しばらく釣り糸を垂れてはいたものの、一向に魚の釣れる気配がない。水も濁ってるし、釣れても泥臭くって食えないかも知れんな。「フゥー」と気が抜けたところで、急に釣り糸が引っ張られた。
(おっ、何かかかったぞ)
俺は糸を切られないように、慎重に獲物を岸に誘導しようとしていた。しかし、相手は思ったよりも大物だったようだ。こっちが水に引き込まれそうだ。
「シノブちゃん、悪いけど手伝ってくれないっすか。どうも、大物がかかったようっす」
「よっしゃ。うちに任せとき」
俺はシノブちゃんと二人掛かりで、湖の獲物を引き上げようとしていた。
しばらくねばっていると、根負けしたのか、糸を引く力が弱ってきた。
「おっし、一気に引き上げるっす」
「よっしゃ」
俺達は、渾身の力で糸を引っ張った。水飛沫を上げて現れたのは、大きなうなぎのような魚だった。2メートルくらいはあるかな。うなぎと違うのは、大きな脚のようなヒレが、体側に2対生えていることだった。地上に引き上げても、『うなぎモドキ』は、身体をうねらせて暴れていた。
「うぉおぉ、何やねんこれは。うなぎか? うなぎなんか?」
「俺にもそう見えるんすが。ちょっと気持ち悪いっすね」
俺達は、苦労して引き揚げた獲物を見て、感想を述べた。
「おい、流星。こいつをおとなしぃさせや」
「オーケイ、姐御」
流星号はそう言って、暴れている『うなぎモドキ』に近づくと、その頭を金属の拳で殴った。<グシャ>という気持ちの悪い音がして、やっとこさ、『うなぎモドキ』が動かなくなった。口と思しきところから、青黒い血だか体液だかが、地面に垂れている。
「勇者さん、これ……食えるんかいな?」
シノブちゃんに訊かれたが、俺に分かるはずもない。
「巫女ちゃんが帰ってきたら、訊いてみるっす」
「せやけど……。何か、えろう生臭そうないか。こいつ。
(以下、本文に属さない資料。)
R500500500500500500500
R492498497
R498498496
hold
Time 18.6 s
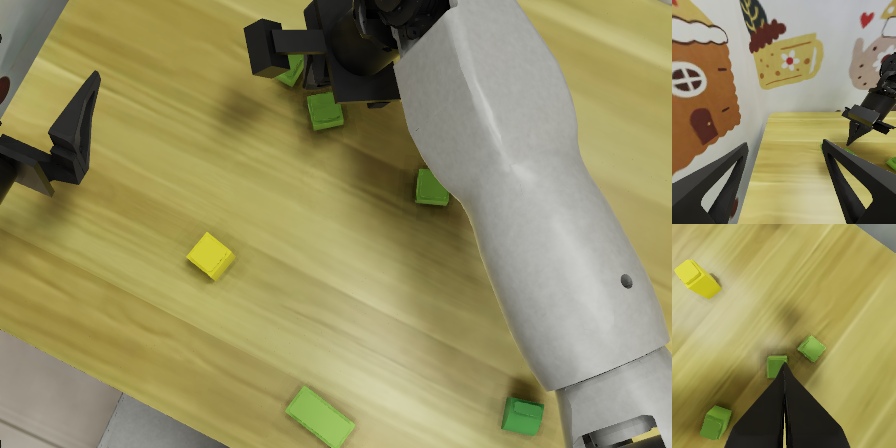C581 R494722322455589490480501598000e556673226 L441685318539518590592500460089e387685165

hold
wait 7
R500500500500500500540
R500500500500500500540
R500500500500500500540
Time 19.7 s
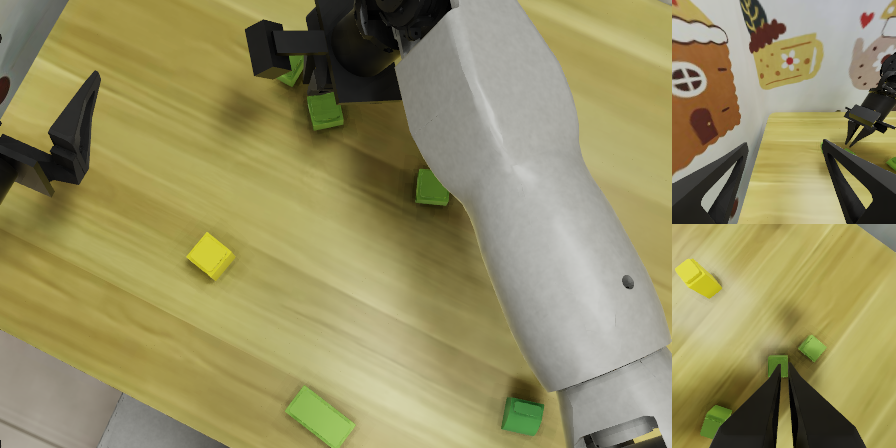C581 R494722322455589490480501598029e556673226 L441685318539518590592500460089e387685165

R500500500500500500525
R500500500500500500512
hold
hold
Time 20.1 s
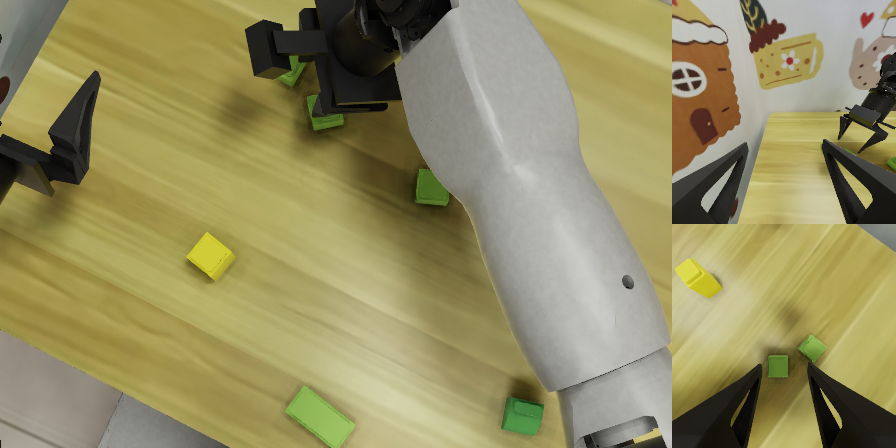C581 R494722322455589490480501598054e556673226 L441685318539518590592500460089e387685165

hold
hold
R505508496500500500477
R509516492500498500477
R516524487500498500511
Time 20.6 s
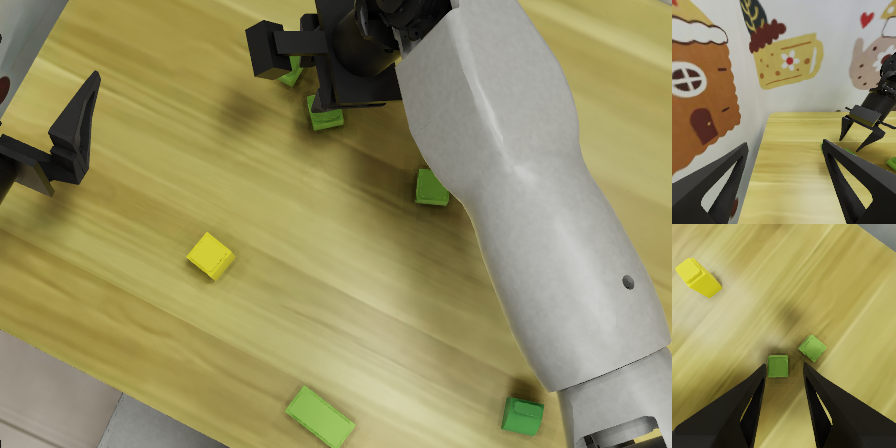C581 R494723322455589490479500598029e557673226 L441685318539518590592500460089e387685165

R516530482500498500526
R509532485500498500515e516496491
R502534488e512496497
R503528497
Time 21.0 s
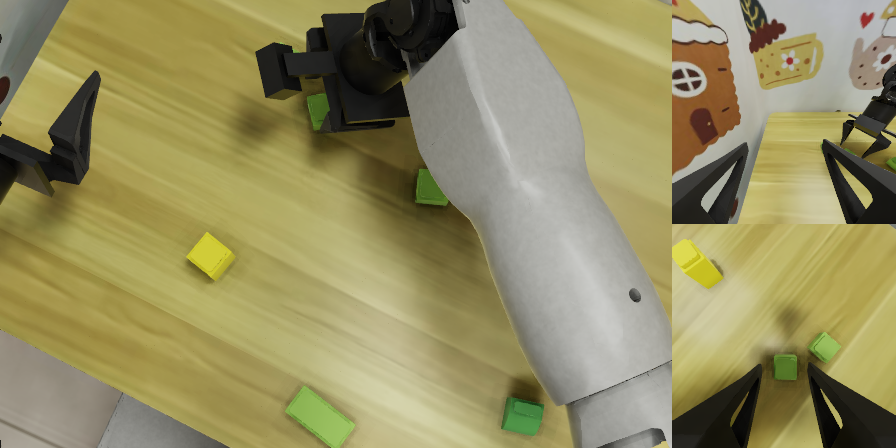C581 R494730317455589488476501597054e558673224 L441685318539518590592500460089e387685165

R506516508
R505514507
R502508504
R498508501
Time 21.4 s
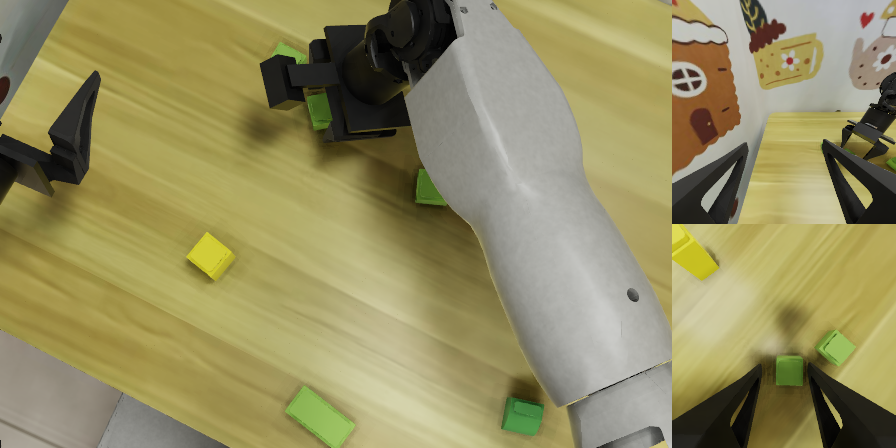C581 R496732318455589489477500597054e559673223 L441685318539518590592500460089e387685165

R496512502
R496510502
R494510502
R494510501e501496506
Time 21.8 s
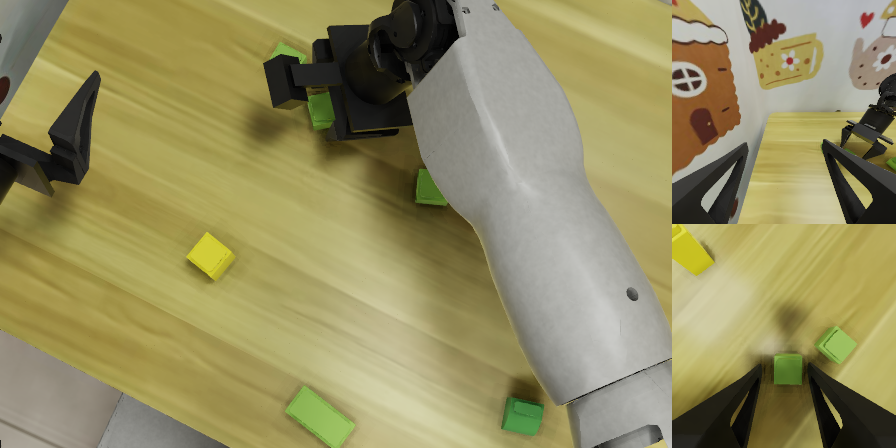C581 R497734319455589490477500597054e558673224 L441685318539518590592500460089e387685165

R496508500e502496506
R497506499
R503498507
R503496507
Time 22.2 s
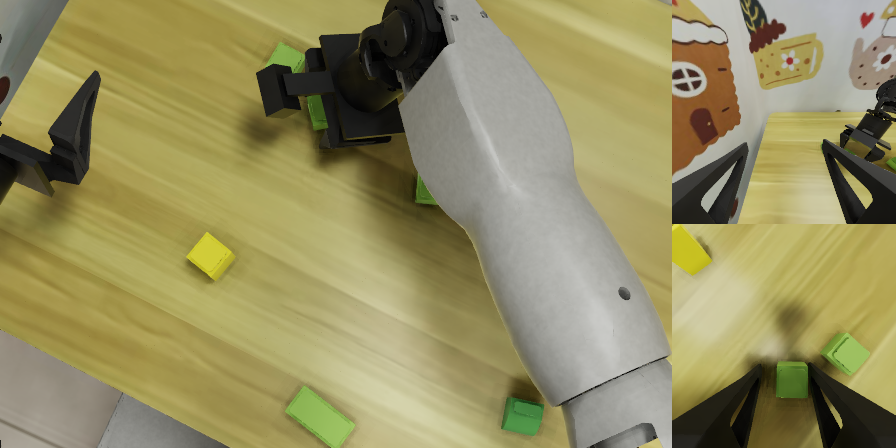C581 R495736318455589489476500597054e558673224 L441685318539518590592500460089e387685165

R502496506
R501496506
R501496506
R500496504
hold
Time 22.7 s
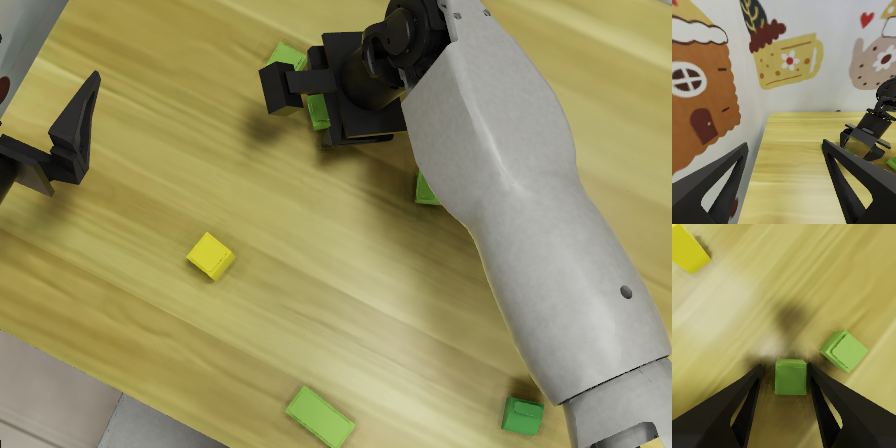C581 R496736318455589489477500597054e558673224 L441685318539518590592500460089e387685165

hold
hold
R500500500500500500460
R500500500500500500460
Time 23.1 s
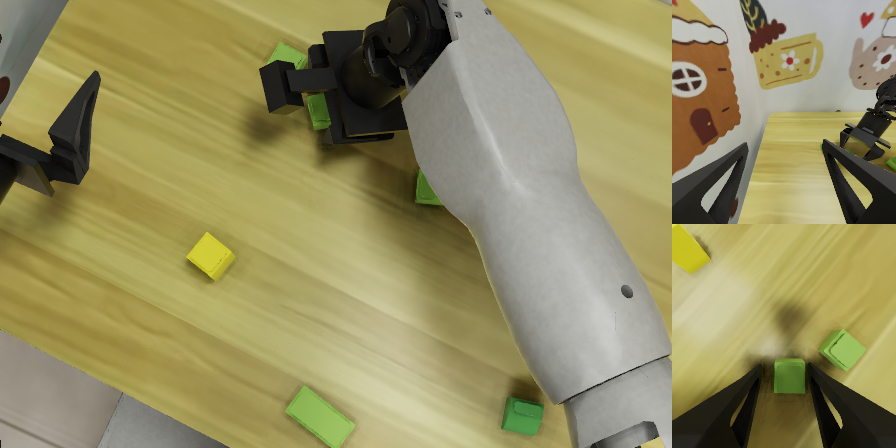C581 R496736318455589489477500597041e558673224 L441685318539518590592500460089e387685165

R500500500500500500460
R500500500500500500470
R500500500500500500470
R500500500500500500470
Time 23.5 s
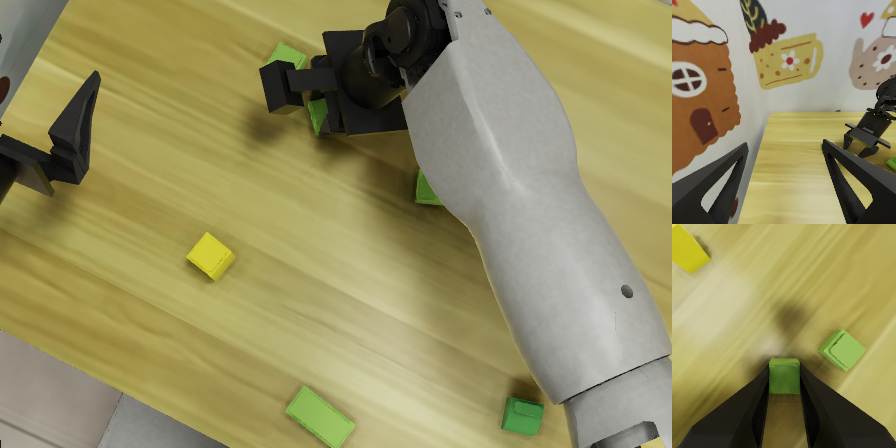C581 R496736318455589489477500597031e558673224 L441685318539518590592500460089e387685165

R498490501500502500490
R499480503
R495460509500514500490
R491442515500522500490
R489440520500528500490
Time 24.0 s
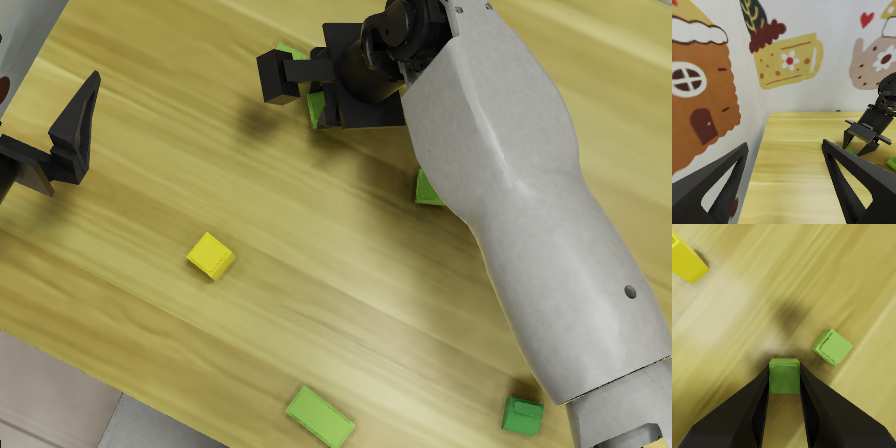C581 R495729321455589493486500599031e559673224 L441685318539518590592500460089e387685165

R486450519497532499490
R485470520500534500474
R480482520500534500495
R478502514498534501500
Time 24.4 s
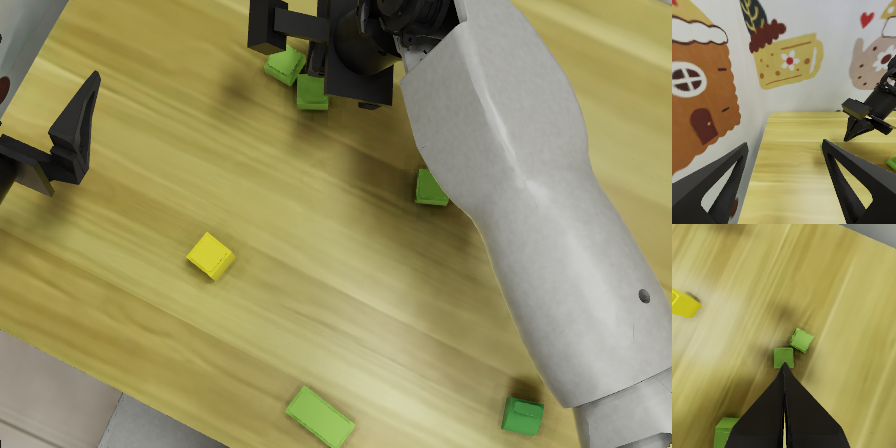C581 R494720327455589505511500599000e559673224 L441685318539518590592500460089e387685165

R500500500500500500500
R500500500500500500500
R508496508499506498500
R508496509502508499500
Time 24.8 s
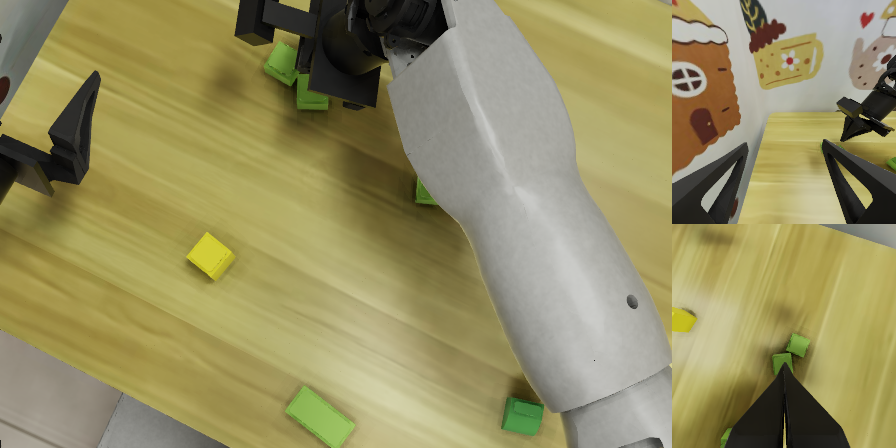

食えるんなら、早いとこ調理せんと、腐ってしまうがな」
「そうっすねぇ……」
俺は、こんな変なモノが釣れてしまったので、釣りはもう止めることにした。
元勇者達が築き上げた現在の異世界とは言え、同じなのは技術文明であって、生態系は元のまま──いや、『邪の者』が入り込んで、魔獣や妖物なんかが闊歩するようになっている。もしかしたら、こいつも真っ当な生物ではないのかも知れない。だって、見るからに、気色の悪い見てくれをしているし。
俺とシノブちゃんは、釣り上げた怪魚から少し離れて様子を伺っていた。巫女ちゃん達、早く帰って来ないかなぁ。